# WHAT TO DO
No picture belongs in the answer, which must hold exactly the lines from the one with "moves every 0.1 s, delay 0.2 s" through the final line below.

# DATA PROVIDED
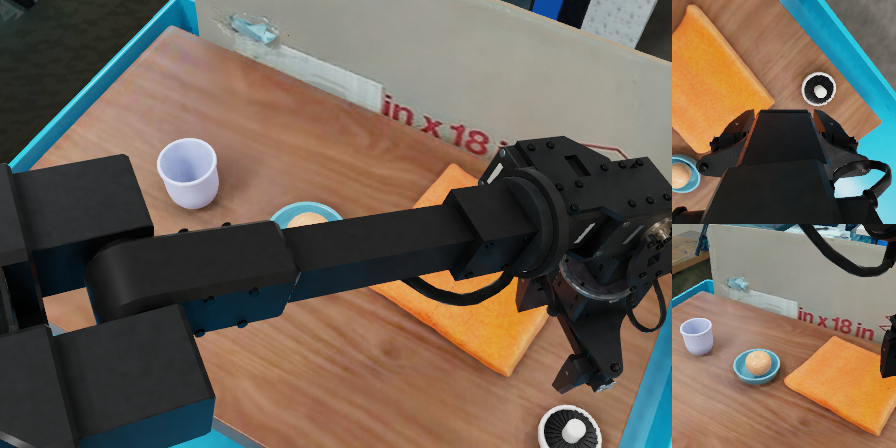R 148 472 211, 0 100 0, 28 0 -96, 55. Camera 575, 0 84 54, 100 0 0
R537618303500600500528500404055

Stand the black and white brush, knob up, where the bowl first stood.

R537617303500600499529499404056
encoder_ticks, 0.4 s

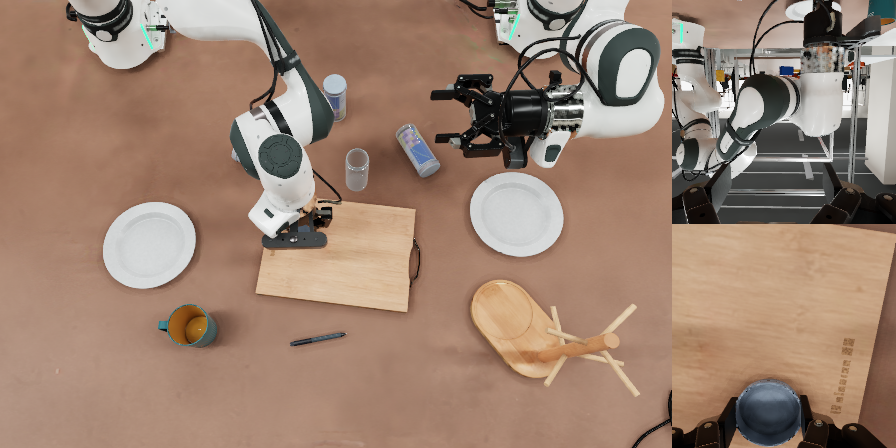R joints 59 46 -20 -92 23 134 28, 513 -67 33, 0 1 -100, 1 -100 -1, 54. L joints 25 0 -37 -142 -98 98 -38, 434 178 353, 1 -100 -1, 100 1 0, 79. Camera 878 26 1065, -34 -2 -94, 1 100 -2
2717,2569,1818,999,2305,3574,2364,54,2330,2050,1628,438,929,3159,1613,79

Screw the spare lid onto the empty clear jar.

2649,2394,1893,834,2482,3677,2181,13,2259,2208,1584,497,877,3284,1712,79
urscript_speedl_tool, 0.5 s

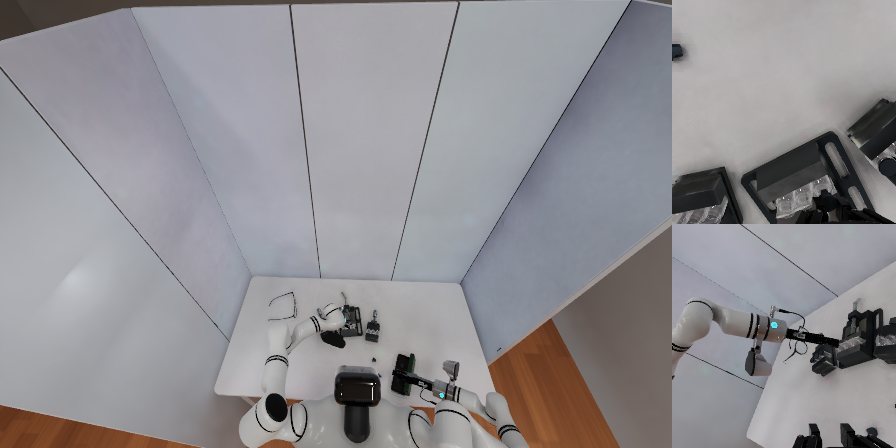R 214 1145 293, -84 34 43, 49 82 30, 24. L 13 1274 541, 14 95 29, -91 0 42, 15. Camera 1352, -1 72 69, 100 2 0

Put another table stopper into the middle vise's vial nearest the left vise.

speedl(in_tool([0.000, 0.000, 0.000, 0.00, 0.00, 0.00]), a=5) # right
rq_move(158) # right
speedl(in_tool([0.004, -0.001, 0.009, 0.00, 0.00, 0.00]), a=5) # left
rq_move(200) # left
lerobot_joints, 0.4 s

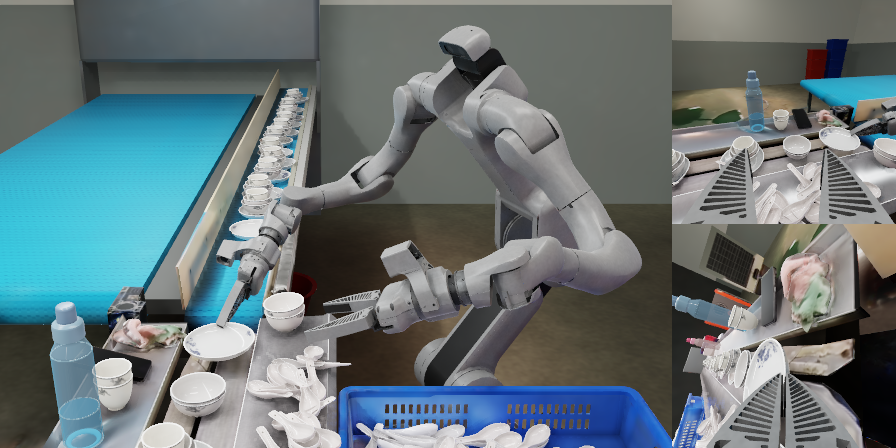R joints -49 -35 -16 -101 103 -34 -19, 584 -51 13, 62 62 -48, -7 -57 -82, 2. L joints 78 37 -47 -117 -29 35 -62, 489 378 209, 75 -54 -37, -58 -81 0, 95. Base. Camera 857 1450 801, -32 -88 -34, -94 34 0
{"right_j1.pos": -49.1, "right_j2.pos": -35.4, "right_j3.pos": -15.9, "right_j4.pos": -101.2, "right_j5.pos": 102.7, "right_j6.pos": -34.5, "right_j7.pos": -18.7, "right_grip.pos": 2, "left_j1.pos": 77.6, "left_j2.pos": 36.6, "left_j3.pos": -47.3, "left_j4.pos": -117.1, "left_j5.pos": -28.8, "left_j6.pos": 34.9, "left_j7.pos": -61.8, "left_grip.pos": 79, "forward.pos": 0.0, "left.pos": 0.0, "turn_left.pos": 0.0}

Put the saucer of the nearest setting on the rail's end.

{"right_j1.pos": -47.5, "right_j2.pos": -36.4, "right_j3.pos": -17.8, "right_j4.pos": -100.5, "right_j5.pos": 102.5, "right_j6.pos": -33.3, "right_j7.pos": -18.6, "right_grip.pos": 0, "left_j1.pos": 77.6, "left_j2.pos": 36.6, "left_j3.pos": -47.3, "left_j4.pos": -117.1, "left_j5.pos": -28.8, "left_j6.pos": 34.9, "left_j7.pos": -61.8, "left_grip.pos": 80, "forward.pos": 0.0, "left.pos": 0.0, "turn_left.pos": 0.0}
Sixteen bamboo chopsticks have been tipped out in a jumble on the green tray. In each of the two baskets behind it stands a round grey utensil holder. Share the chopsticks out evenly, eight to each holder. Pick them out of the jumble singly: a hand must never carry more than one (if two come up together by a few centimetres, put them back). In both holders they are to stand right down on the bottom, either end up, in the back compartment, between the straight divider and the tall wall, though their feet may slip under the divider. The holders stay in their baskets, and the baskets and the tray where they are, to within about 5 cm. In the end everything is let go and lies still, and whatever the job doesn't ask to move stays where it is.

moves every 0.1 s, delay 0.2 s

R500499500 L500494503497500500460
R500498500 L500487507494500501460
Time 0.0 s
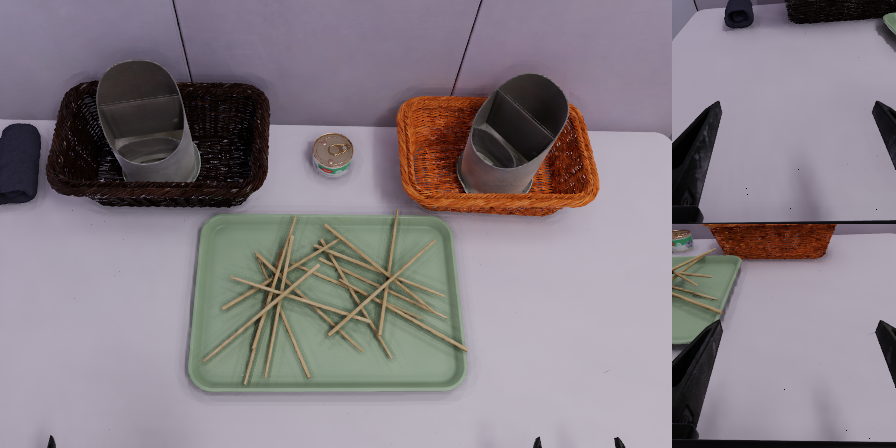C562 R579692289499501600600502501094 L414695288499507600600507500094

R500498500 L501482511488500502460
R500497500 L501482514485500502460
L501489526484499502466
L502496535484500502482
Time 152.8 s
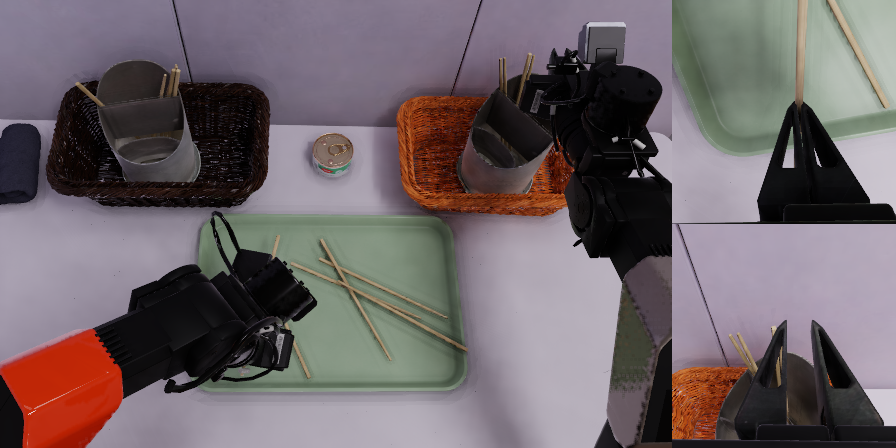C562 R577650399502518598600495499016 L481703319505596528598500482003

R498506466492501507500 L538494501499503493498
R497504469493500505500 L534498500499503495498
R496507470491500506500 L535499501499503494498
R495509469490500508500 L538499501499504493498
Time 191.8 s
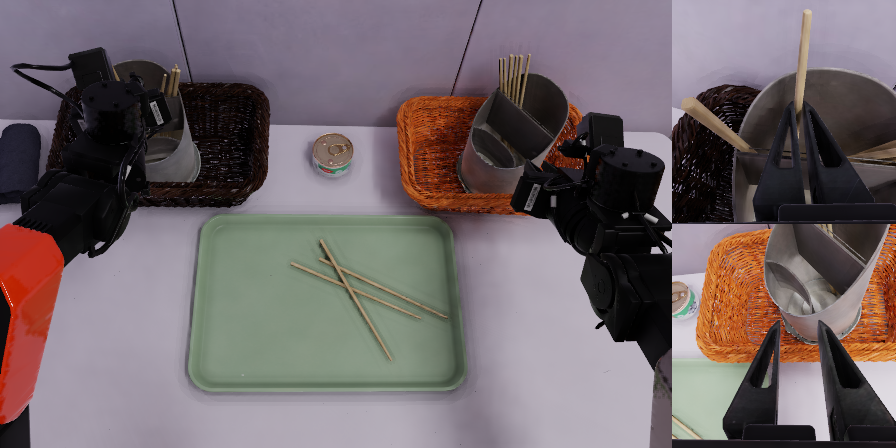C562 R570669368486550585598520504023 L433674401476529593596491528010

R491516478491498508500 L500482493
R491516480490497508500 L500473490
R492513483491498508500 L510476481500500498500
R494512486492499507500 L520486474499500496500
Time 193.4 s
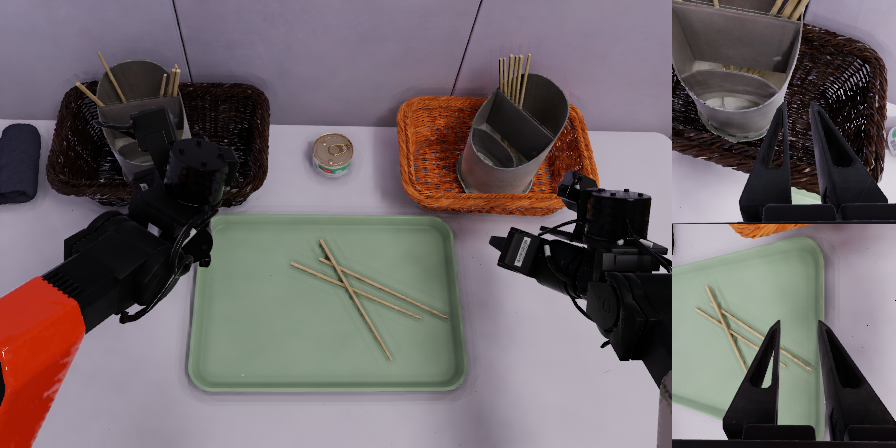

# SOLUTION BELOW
moves every 0.1 s, delay 0.2 s

R500499500 L500494503497500500460
R500498500 L500487507494500501460
Time 0.0 s
C562 R579692289499501600600502501094 L414695288499507600600507500094

R500498500 L501482511488500502460
R500497500 L501482514485500502460
L501489526484499502466
L502496535484500502482
Time 152.8 s
C562 R577650399502518598600495499016 L481703319505596528598500482003

R498506466492501507500 L538494501499503493498
R497504469493500505500 L534498500499503495498
R496507470491500506500 L535499501499503494498
R495509469490500508500 L538499501499504493498
Time 191.8 s
C562 R570669368486550585598520504023 L433674401476529593596491528010

R491516478491498508500 L500482493
R491516480490497508500 L500473490
R492513483491498508500 L510476481500500498500
R494512486492499507500 L520486474499500496500
Time 193.4 s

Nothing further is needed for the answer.